From 7e9dae0a46b70d0e0dee21aa4fe4ab266678391f Mon Sep 17 00:00:00 2001
From: Charles Goddard <chargoddard@gmail.com>
Date: Fri, 15 Dec 2023 00:22:54 -0800
Subject: [PATCH] Add quick documentation on mergekit-moe

---
 moe.md | 35 +++++++++++++++++++++++++++++++++++
 1 file changed, 35 insertions(+)
 create mode 100644 moe.md

diff --git a/moe.md b/moe.md
new file mode 100644
index 00000000..5073bb8e
--- /dev/null
+++ b/moe.md
@@ -0,0 +1,35 @@
+# mergekit-moe
+
+`mergekit-moe` is a script for combining Mistral or Llama models of the same size into Mixtral Mixture of Experts models.

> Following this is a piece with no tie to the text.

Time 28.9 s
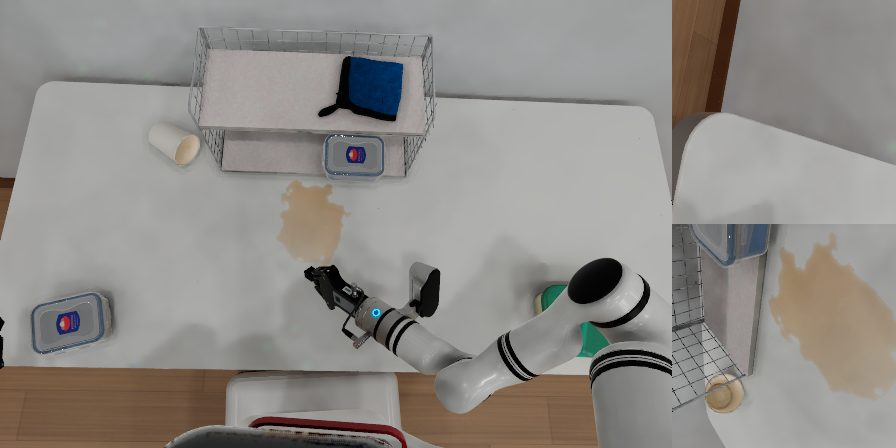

The script will combine the self-attention and layer normalization parameters from a "base" model with the MLP parameters from a set of "expert" models. `mergekit-moe` uses its own YML configuration syntax, which looks like so:
+
+```yml
+base_model: path/to/self_attn_donor
+gate_mode: hidden # one of "hidden", "cheap_embed", or "random"
+experts:
+  - source_model: expert_model_1
+    positive_prompts:
+      - "This is a prompt that is demonstrative of what expert_model_1 excels at"
+    #   (optional)
+    # negative_prompts:
+    #   - "This is a prompt expert_model_1 should not be used for"
+  - source_model: expert_model_2
+  # ... and so on
+```
+
+The script takes two arguments, an input config and an output path: `mergekit-moe ./config.yml ./my-clowncar-moe-12x180B`
+
+## Gate Modes
+
+There are three methods for populating the MoE gates implemented.
+
+### "hidden"
+
+Uses the hidden state representations of the positive/negative prompts for MoE gate parameters. Best quality and most effective option; the default. Requires evaluating each prompt using the base model so you might not be able to use this on constrained hardware (depending on the model). You can use `--load-in-8bit` or `--load-in-4bit` to reduce VRAM usage.
+
+### "cheap_embed"
+
+Uses only the raw token embedding of the prompts, using the same gate parameters for every layer. Distinctly less effective than "hidden". Can be run on much, much lower end hardware.
+
+### "random"
+
+Randomly initializes the MoE gates. Good for if you are going to fine tune the model afterwards, or maybe if you want something a little unhinged? I won't judge.